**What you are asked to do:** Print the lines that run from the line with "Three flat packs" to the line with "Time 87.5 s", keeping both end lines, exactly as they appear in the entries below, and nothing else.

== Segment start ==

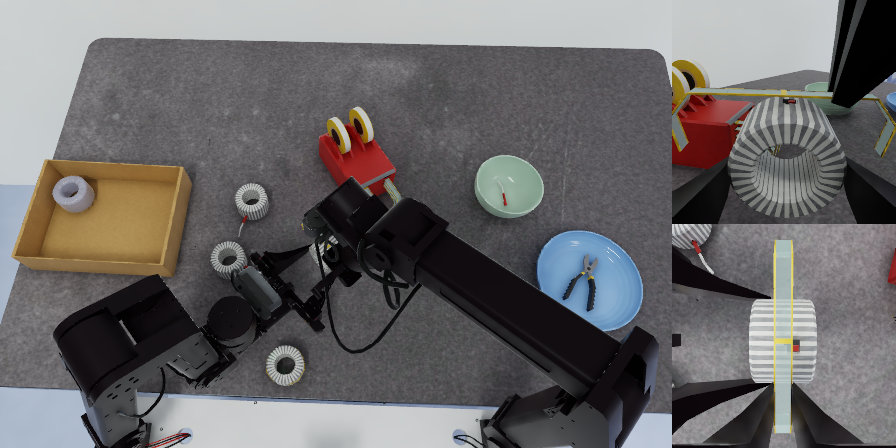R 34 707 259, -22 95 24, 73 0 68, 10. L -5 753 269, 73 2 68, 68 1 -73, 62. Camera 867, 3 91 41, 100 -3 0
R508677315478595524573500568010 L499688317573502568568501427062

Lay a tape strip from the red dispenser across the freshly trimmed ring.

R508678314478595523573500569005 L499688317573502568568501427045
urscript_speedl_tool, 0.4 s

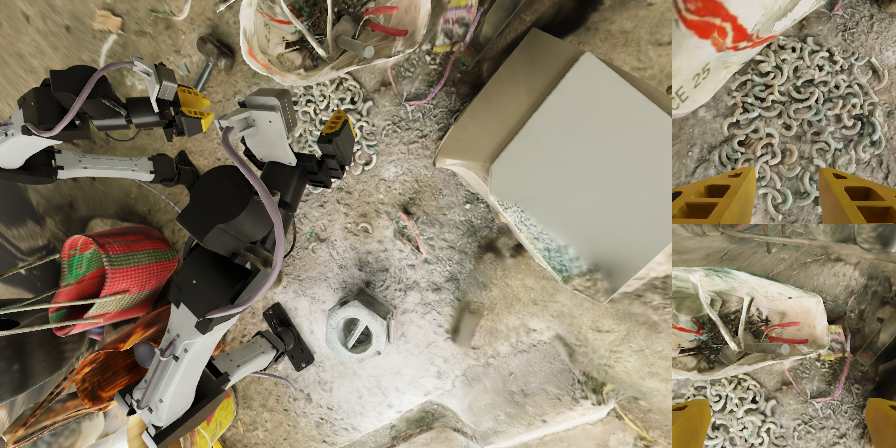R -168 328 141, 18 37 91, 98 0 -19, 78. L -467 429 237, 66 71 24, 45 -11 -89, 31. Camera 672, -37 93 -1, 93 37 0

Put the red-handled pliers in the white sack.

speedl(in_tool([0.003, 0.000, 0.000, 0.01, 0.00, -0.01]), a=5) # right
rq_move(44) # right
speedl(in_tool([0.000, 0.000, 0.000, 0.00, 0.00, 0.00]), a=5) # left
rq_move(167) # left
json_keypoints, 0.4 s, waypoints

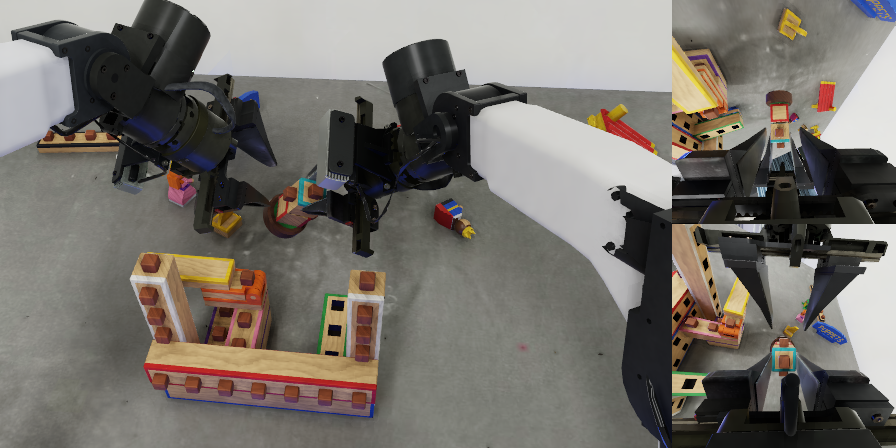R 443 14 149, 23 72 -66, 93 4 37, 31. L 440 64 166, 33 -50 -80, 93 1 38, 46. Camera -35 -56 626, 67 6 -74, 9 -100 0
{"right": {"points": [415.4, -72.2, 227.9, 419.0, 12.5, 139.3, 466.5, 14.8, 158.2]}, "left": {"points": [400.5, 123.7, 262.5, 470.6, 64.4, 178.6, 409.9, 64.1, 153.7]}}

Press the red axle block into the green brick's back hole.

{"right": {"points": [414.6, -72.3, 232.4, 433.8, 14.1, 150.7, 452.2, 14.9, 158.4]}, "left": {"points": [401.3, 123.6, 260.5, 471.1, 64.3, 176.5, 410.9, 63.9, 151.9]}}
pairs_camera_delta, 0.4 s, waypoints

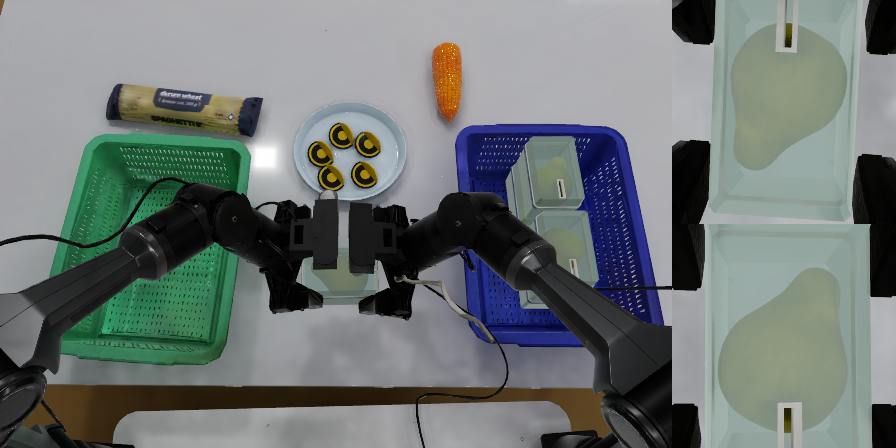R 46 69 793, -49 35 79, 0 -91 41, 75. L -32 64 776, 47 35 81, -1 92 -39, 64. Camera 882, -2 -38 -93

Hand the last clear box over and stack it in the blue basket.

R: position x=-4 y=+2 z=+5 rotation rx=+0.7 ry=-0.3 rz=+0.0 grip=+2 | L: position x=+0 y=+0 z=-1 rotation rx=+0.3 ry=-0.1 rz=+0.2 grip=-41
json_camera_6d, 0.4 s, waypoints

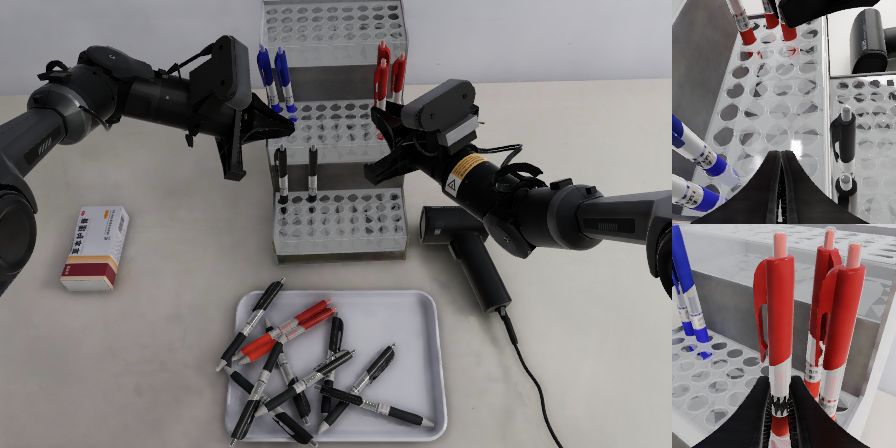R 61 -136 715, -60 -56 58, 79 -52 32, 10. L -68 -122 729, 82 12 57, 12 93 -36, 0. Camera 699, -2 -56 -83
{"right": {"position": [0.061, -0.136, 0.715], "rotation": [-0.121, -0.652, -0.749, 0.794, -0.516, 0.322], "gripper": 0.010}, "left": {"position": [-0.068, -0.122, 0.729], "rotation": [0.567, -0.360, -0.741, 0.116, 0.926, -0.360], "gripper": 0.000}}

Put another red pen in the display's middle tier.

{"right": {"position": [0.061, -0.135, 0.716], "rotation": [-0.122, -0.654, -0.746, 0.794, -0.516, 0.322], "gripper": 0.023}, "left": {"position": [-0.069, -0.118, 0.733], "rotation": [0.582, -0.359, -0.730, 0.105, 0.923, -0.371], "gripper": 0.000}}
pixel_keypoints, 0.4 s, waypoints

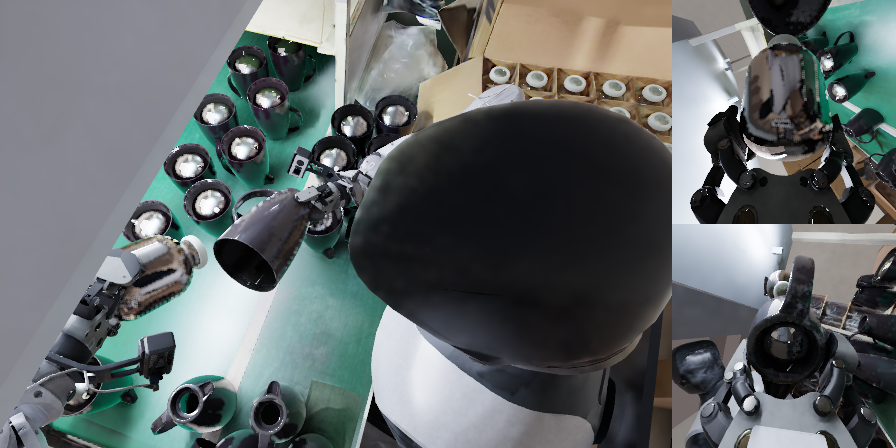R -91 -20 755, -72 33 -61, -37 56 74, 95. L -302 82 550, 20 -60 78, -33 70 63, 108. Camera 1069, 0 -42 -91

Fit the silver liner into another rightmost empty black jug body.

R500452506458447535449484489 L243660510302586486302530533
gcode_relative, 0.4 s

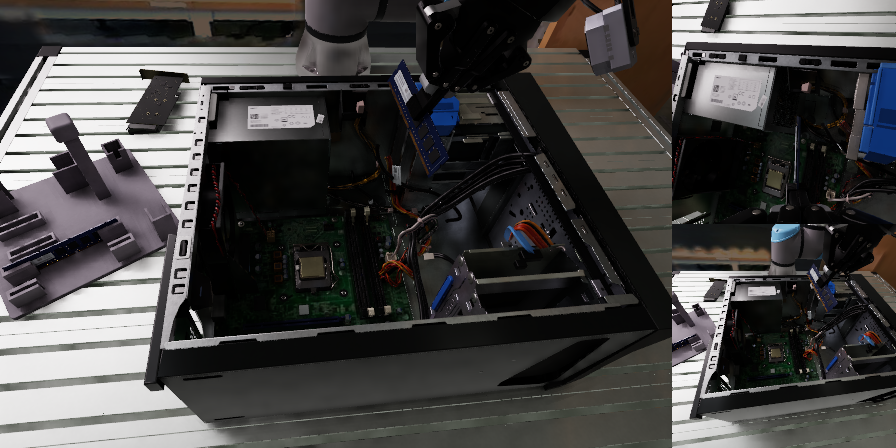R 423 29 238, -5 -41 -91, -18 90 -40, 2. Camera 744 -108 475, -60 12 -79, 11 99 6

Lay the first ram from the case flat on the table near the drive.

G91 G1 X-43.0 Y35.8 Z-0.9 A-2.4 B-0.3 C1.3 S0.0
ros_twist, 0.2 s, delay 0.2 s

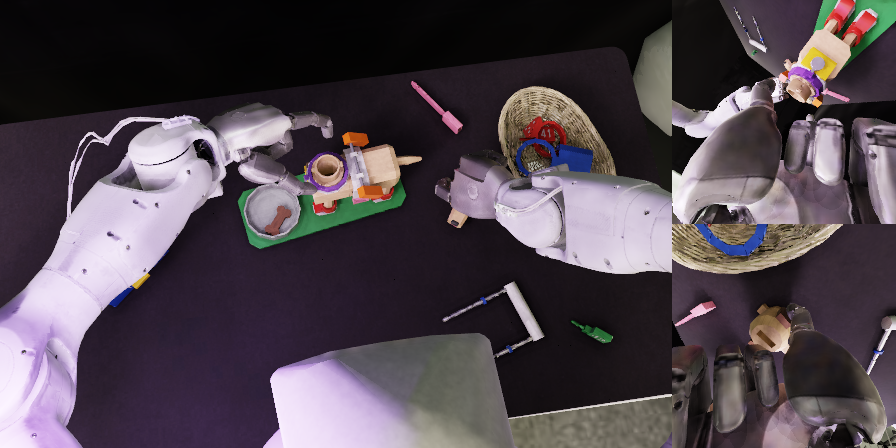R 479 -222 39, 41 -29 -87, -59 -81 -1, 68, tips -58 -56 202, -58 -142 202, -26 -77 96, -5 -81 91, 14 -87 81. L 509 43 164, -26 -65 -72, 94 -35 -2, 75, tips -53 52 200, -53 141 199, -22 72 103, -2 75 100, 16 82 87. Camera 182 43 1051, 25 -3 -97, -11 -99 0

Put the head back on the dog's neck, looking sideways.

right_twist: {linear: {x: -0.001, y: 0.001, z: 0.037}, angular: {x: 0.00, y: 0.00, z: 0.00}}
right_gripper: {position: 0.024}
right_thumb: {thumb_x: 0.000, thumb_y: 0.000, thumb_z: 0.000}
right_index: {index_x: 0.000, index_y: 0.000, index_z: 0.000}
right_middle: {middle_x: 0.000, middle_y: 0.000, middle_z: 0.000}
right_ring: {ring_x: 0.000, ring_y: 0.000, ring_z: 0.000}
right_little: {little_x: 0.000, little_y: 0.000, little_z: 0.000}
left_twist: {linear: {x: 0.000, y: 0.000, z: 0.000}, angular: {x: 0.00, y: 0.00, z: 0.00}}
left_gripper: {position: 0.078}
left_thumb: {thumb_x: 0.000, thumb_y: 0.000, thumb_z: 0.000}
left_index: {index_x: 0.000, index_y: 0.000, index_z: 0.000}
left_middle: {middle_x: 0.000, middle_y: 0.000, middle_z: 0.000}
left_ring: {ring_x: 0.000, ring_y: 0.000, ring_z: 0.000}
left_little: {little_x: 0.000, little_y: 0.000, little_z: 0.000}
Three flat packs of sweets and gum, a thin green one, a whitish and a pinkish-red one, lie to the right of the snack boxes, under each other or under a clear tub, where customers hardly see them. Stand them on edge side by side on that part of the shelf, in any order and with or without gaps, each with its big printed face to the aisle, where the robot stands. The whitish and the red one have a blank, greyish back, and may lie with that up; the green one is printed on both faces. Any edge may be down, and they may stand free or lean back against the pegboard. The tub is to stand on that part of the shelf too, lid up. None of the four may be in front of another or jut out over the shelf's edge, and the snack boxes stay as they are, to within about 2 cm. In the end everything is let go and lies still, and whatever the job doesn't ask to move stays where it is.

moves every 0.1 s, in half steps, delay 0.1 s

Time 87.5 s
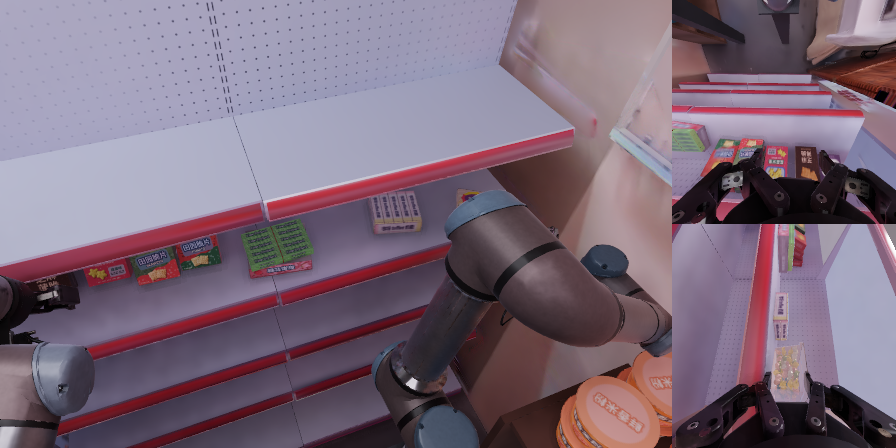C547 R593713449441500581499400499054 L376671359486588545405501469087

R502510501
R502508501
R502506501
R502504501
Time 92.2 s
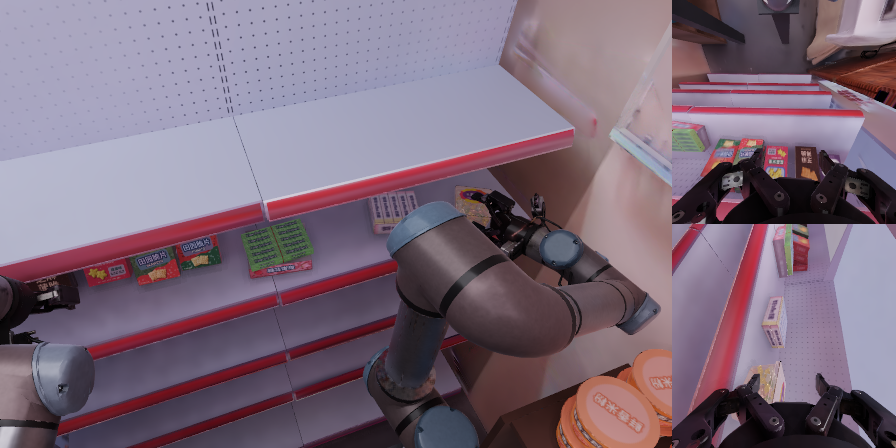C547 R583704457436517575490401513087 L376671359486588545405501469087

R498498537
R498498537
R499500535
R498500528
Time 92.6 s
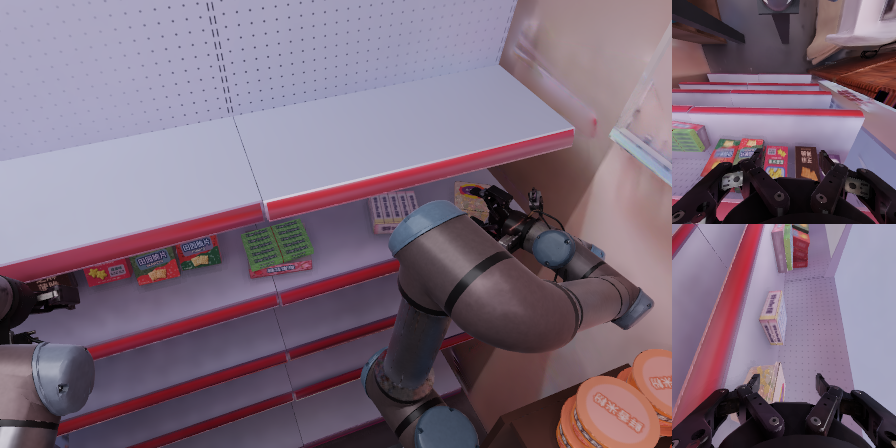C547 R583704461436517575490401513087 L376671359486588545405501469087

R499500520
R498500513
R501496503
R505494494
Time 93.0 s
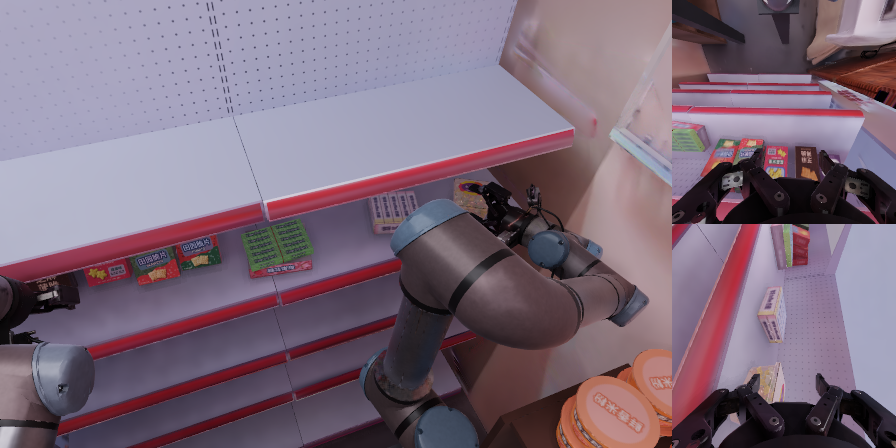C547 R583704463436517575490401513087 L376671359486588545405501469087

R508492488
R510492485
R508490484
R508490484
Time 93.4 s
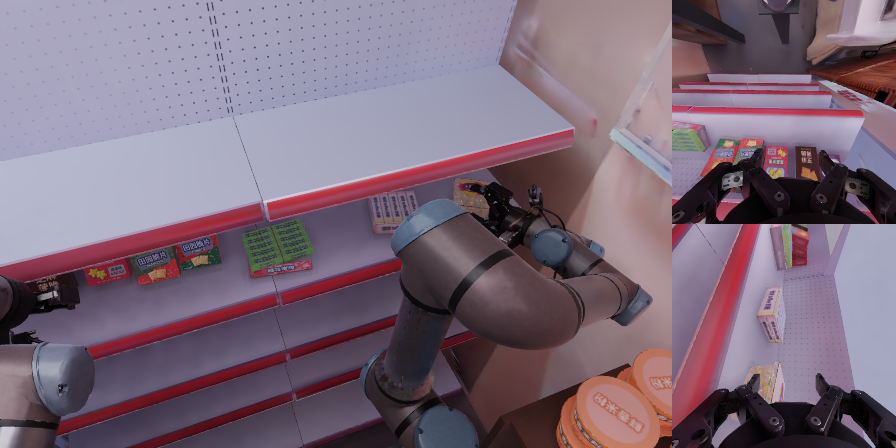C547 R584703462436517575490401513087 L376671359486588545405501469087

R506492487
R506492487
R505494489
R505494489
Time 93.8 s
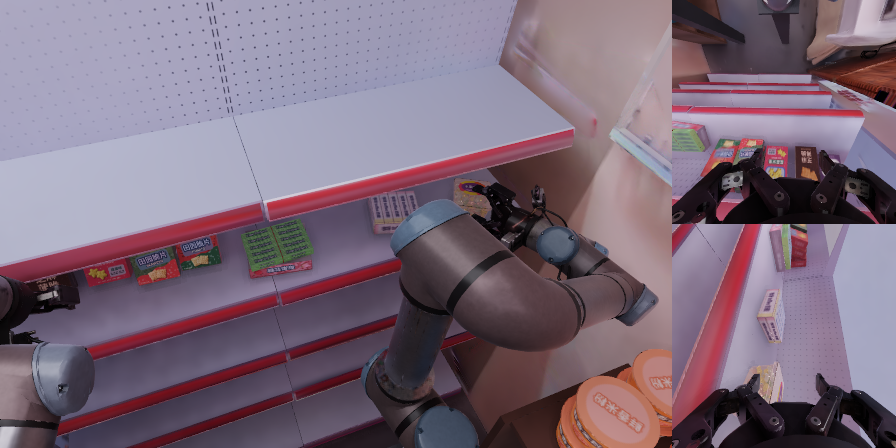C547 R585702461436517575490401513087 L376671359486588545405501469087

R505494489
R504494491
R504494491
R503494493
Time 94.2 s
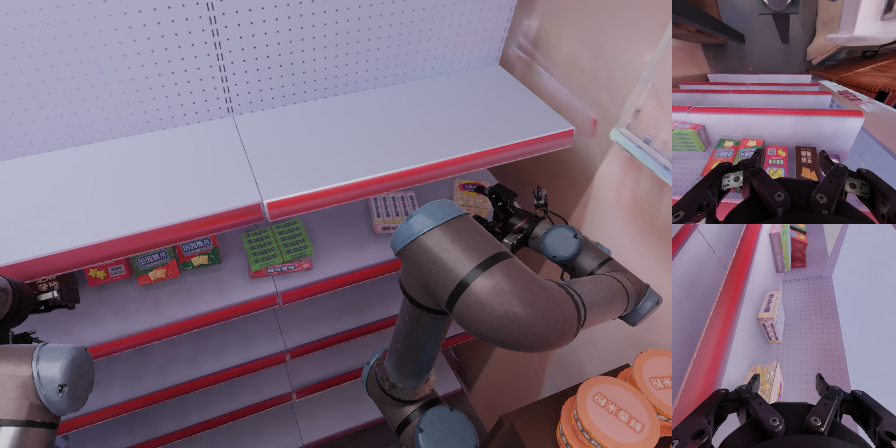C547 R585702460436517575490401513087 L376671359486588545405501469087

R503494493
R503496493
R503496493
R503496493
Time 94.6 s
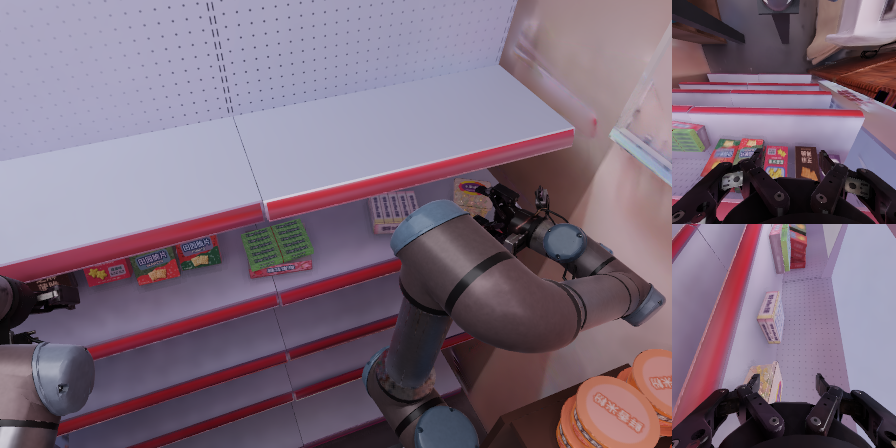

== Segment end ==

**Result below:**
Three flat packs of sweets and gum, a thin green one, a whitish and a pinkish-red one, lie to the right of the snack boxes, under each other or under a clear tub, where customers hardly see them. Stand them on edge side by side on that part of the shelf, in any order and with or without gaps, each with its big printed face to the aisle, where the robot stands. The whitish and the red one have a blank, greyish back, and may lie with that up; the green one is printed on both faces. Any edge may be down, and they may stand free or lean back against the pegboard. The tub is to stand on that part of the shelf too, lid up. None of the four may be in front of another or jut out over the shelf's edge, and the snack boxes stay as they are, to within about 2 cm. In the end everything is let go and lies still, and whatever the job doesn't ask to move stays where it is.

moves every 0.1 s, in half steps, delay 0.1 s

Time 87.5 s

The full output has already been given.